For training materials, including links to the user manual and instructional videos, go to the Learn page.


Cyborg (Karla Ptacek) malfunctioning in Avatar Body Collision performance “Laggining with the Lololols”. Bremen 2004.

The UpStage project team members have been experimenting with various forms of online theatre since 1999, and since 2002 have worked together as the globally dispersed performance troupe Avatar Body Collision. The idea for UpStage was born from our experiments with using a variety of online chat technologies.

In most of Avatar Body Collision’s work, three actors perform online, live, in real time, while one actor performs in the proximal space of the hosting venue. The remote performers appear projected on a screen, using web cameras and avatar world technologies.

As the performances were delivered via several different applications and mediums, it was not practical for audiences to follow the show on-line. UpStage changed all that. The software combines the various elements of virtual performance into a single web page. The audience simply points their browser to the UpStage web site at the appointed time, to watch and participate.

Vicki Smith, Douglas Bagnall and Helen Varley Jamieson proudly presenting UpStage in 2006.
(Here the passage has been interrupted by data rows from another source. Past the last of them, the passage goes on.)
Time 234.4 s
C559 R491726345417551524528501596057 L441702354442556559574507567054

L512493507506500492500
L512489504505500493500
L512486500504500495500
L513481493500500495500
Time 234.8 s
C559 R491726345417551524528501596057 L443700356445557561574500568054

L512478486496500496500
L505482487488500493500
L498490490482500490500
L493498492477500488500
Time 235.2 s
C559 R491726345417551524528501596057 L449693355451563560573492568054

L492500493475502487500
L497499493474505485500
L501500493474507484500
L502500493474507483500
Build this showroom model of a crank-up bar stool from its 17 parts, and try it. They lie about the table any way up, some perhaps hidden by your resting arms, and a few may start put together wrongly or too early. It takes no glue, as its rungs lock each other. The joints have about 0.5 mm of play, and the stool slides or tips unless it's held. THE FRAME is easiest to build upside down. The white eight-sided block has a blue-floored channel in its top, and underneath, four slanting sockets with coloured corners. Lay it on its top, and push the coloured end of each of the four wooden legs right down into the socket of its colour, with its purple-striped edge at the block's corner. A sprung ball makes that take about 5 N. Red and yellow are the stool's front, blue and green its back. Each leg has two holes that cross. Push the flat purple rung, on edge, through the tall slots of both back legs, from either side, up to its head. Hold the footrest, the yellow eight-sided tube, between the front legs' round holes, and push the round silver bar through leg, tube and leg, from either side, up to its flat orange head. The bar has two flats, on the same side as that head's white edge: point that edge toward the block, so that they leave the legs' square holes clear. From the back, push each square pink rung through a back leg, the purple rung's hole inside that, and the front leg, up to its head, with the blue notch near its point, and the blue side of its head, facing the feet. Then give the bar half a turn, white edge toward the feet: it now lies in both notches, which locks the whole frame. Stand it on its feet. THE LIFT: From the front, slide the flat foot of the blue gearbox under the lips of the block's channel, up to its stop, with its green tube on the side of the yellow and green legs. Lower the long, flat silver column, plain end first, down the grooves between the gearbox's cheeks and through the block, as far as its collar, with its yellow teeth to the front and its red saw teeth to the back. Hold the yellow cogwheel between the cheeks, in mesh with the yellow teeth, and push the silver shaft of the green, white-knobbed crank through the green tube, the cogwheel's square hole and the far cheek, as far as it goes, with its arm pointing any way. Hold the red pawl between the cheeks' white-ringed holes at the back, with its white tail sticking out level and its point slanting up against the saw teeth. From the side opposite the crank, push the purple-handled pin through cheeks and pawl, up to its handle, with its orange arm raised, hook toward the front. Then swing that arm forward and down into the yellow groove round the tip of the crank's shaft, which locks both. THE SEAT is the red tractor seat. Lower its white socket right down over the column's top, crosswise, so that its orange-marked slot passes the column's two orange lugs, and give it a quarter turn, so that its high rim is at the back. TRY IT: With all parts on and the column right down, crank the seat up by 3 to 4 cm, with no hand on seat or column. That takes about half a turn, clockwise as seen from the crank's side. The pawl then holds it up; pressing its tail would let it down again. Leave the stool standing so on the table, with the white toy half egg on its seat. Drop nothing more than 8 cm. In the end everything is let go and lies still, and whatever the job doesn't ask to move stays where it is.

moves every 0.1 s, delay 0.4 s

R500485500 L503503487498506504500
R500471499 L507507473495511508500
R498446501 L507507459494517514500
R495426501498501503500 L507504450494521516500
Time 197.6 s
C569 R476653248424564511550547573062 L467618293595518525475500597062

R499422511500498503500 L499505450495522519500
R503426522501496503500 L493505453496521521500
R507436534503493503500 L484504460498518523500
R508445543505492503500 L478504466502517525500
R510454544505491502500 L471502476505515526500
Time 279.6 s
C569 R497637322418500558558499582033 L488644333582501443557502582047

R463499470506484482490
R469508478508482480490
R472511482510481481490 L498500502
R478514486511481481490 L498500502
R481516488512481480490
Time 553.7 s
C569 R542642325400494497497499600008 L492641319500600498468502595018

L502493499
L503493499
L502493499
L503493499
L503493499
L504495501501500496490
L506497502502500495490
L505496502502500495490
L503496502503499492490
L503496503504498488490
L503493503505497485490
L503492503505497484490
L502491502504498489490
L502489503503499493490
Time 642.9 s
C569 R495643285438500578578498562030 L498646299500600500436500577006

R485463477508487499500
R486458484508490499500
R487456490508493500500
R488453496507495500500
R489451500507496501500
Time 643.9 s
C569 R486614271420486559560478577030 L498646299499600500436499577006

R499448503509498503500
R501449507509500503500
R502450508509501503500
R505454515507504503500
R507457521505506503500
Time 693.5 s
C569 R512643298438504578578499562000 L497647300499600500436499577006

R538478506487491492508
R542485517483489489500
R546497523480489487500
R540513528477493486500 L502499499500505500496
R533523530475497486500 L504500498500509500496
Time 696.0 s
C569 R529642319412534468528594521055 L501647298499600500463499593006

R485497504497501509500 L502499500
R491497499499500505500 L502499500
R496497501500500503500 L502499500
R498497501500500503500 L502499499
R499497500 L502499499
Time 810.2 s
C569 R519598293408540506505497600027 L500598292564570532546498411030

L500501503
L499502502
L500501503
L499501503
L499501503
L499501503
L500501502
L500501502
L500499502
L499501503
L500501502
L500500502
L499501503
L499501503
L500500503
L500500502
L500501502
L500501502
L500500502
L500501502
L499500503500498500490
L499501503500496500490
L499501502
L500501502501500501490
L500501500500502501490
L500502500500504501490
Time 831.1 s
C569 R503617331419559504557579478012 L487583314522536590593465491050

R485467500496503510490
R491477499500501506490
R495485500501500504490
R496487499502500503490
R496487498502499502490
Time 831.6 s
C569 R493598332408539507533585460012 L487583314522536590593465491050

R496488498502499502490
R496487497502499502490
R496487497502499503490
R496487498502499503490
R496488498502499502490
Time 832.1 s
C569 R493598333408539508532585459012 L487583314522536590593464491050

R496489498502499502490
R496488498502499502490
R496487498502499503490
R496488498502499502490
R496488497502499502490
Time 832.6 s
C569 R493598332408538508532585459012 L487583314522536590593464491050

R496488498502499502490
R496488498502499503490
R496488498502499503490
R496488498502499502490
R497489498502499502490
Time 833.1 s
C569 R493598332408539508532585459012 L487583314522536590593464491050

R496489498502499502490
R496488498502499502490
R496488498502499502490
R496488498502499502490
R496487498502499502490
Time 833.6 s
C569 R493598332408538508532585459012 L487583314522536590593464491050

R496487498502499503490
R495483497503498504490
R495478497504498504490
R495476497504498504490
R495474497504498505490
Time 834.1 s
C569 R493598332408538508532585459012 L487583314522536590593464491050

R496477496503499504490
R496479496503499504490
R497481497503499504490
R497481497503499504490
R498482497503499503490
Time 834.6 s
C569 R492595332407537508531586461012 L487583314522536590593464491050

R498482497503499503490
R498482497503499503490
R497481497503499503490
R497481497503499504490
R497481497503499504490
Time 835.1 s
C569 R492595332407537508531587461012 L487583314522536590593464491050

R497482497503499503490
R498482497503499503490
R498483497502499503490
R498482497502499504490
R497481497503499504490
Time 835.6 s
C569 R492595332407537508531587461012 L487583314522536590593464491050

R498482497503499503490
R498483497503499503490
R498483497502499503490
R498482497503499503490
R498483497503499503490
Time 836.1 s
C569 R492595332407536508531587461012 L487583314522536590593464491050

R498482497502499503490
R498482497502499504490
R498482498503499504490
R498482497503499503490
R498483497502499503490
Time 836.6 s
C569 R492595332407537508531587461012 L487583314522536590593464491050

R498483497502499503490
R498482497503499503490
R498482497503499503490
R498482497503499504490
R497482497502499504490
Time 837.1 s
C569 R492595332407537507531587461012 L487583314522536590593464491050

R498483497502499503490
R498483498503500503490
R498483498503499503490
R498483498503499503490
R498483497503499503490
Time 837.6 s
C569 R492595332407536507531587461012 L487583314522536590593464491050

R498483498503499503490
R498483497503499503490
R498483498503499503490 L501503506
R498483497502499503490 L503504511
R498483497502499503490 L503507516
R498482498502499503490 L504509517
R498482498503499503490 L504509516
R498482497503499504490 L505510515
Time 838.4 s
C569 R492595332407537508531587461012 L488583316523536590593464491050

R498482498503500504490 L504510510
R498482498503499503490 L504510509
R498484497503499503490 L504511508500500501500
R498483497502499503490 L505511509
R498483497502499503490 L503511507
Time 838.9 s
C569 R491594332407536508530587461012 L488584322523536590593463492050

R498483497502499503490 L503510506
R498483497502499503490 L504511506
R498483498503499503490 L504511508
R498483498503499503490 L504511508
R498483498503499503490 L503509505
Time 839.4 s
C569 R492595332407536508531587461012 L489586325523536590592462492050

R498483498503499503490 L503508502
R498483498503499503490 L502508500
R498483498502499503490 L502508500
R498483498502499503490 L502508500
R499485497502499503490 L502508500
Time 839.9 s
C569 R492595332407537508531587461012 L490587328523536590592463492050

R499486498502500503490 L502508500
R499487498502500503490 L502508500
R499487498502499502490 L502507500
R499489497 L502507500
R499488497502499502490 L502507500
UpStage was initially created with support from the Smash Palace Fund; version 2 was developed with funding from the Community Partnership Fund of the New Zealand government’s Digital Strategy and released in June 2007. The last and final version, UpStage v3, was released in 2014 to mark UpStage’s 10th birthday. As of 2018, work has begun on Limelight, a new platform that will replace the original code base and enable UpStage to take advantage of newer technologies.